While gangs were difficult to infiltrate, Lochner said inmates had told him they worried about “loose talk” from their girlfriends.

Zinn, who was Lochner’s co-ordinator in the study, said: “They told him that is the person they are most scared of, because most of them share a lot of information with their girlfriends. If they go into hiding they will take their girlfriends along. In some of these instances girlfriends will get to know the other robbers. This kind of person will be of very high value as an informer.”

Lochner suggested that police should consider recruiting the robbers as informants while they were in prison.
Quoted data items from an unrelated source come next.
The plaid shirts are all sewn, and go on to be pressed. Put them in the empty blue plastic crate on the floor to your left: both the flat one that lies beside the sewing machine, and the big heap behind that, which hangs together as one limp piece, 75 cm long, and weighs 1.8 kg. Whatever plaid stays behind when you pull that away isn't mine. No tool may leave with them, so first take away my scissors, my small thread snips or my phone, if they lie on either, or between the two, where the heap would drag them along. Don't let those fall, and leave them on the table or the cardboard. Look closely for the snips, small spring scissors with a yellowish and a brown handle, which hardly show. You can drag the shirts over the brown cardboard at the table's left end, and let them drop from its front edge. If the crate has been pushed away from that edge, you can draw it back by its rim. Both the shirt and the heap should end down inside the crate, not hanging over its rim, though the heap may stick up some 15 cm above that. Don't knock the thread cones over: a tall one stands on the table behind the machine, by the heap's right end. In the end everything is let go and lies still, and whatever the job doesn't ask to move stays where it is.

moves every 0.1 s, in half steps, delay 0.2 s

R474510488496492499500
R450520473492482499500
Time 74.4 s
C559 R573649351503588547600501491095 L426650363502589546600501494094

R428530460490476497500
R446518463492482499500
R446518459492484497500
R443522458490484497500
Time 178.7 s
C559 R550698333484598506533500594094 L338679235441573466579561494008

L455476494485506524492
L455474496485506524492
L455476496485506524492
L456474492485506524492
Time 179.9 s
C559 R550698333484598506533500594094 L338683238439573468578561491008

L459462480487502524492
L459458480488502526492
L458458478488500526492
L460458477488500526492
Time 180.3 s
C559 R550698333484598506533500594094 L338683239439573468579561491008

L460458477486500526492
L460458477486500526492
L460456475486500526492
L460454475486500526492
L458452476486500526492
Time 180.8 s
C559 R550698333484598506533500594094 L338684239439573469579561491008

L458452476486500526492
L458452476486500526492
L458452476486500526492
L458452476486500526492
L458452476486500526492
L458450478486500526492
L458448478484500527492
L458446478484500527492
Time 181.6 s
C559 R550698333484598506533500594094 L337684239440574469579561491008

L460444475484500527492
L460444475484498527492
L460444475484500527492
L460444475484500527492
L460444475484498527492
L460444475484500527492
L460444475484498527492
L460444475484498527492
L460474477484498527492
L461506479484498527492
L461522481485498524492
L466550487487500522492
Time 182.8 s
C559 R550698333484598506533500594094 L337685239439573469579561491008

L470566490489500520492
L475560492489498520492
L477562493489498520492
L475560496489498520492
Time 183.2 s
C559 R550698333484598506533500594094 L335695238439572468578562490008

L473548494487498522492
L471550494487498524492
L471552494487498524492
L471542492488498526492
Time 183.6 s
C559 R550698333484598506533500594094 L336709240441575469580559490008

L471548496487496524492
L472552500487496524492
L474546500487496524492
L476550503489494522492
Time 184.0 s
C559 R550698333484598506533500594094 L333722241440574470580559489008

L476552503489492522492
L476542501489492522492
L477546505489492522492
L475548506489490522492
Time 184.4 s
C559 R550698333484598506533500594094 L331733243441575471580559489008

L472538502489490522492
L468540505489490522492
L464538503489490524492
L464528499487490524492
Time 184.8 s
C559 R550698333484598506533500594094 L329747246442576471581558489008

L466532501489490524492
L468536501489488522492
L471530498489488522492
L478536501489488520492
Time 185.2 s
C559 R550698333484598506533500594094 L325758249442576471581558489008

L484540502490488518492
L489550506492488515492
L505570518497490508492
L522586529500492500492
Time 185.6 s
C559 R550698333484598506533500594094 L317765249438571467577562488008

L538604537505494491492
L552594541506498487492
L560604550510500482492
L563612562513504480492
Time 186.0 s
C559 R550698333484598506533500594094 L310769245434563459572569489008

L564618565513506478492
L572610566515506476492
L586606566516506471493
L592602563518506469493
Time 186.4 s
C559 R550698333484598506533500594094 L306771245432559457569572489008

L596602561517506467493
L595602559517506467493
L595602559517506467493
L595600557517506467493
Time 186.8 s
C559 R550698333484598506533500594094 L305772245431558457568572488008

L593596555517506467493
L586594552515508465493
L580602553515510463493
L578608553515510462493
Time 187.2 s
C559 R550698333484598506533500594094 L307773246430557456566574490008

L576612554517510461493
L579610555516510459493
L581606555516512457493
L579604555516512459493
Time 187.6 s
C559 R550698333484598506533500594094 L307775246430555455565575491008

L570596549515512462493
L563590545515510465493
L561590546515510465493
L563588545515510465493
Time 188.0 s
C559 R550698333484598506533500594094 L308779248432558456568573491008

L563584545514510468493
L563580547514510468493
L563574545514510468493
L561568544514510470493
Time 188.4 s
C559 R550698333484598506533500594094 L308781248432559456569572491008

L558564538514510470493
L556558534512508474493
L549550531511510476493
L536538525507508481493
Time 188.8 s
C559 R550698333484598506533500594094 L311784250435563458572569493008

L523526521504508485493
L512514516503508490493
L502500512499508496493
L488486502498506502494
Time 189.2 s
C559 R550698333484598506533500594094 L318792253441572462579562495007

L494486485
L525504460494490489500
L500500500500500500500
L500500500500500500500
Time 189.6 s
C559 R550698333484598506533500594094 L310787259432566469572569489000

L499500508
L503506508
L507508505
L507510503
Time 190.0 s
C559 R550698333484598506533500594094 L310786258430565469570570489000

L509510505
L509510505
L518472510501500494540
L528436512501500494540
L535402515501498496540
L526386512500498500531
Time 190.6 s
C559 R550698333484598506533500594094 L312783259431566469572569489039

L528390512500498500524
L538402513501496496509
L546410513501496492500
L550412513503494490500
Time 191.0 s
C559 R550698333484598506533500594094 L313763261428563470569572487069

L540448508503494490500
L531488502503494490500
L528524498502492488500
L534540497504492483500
The industry said it was working hard to combat the surge in heists.

“All stakeholders, including private cash services companies, the authorities and the public are pulling together to help make the transport of money safer,” said Mark Barrett, SBV Services Group chief executive, in relation to the Burgersfort incident.

Anti-crime activist Yusuf Abramjee, who was raising awareness about cash-in-transit heists, believed it was the public’s duty to come forward with any information they might have about these crimes.

Lochner, however, believed with the right will, the robberies could be stopped.

“Look at the Boeremag case - within a year the SAPS managed to infiltrate the group with agents.

“An agent is a police official that is stripped of his identity, assumes another role and then infiltrates the criminal target. In Afrikaans there is a saying, waar ’* wil is, is ’* weg (where there’s a will, there’s a way). Appoint people according to their abilities.”